Celtic Crusaders have already been a flop in those parts, having already stated their intention to move to Wrexham. Their decision to up sticks to North Wales defeats the RFL’s objectives and is yet another sign of failure to break the Welsh market. The South Wales project is a puzzler. Giving the club a National Conference birth to start them off would have been a much better idea. Now it remains to be seen whether the cash-fuelled clubs’ owners will inevitably splash their money on an array of second-rate Australian imports to enhance their claim for a Super League licence.  
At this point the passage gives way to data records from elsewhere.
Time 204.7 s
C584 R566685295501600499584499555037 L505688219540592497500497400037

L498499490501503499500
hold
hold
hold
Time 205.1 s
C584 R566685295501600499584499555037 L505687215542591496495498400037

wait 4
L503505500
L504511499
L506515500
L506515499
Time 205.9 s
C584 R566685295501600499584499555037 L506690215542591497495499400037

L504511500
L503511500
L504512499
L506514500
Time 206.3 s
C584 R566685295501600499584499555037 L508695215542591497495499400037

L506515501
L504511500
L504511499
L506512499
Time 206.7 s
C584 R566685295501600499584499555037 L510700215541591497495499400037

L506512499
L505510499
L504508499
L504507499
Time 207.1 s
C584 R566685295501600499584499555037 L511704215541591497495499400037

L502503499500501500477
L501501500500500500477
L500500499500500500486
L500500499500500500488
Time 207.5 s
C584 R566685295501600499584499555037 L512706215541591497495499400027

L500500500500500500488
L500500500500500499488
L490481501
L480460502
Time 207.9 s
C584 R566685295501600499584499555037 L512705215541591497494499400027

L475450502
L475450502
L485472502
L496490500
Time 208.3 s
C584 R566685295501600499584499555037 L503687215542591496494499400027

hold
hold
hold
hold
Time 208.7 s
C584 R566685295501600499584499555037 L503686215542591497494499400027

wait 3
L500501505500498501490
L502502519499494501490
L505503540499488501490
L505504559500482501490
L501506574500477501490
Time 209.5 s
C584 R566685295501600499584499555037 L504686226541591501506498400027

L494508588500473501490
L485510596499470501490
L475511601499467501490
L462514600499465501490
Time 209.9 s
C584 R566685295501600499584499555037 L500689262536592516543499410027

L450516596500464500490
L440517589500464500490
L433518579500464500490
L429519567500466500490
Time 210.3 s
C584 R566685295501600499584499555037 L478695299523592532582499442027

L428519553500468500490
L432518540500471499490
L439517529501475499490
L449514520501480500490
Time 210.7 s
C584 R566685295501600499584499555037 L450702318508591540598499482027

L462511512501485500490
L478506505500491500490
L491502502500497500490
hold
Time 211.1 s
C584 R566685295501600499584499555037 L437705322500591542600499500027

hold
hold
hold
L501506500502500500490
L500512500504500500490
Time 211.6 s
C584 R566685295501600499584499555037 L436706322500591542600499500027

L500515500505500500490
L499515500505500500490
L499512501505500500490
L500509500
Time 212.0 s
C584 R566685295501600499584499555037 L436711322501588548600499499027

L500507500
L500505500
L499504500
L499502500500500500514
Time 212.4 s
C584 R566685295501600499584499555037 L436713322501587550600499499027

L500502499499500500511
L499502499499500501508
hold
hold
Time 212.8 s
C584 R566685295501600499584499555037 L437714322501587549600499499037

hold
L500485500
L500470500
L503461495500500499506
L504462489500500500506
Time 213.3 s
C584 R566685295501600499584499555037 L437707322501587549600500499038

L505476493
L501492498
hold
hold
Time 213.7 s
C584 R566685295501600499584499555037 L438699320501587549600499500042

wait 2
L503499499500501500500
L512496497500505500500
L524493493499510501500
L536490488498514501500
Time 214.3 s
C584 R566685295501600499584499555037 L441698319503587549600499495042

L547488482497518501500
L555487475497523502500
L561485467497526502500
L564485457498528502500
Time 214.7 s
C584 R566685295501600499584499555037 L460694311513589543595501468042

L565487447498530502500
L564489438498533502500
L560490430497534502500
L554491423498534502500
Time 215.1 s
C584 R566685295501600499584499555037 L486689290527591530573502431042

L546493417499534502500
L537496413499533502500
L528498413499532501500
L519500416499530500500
The move to spread the game to Wales is another indication that RFL Chairman, Richard Lewis is defiant in his bid to manufacture a thriving rugby league community within the hills of the 15-a-side code. 

The RFL should perhaps focus on affairs closer to home. The ‘Welsh adventure’ is not only over-looking the plight of so many cash crippled clubs, but also the potential to nurture emerging young English talents of the game. It is crucial to maintain the development of our potential stars from the lower leagues if we are to compete with Australia in the next ten years.

The amateur game has flooded the leagues in recent years with exciting prospects. Liam Harrison (Barrow), Ade Gardner (St Helens) and Shaun Lunt (Huddersfield) are just a few who have progressed through the ranks to become established Super League players.

Maybe there is a case for a National Conference side to feel aggrieved that they haven’t been considered for the third tier. Steeped in history, Cumbrian amateur club, Wath Brow Hornets or East Yorkshire club, Skirlaugh amongst others could have fit the bill perfectly and added something a little different to the competition.

The RFL need to get it right on English soil before they can make strides on Welsh territory.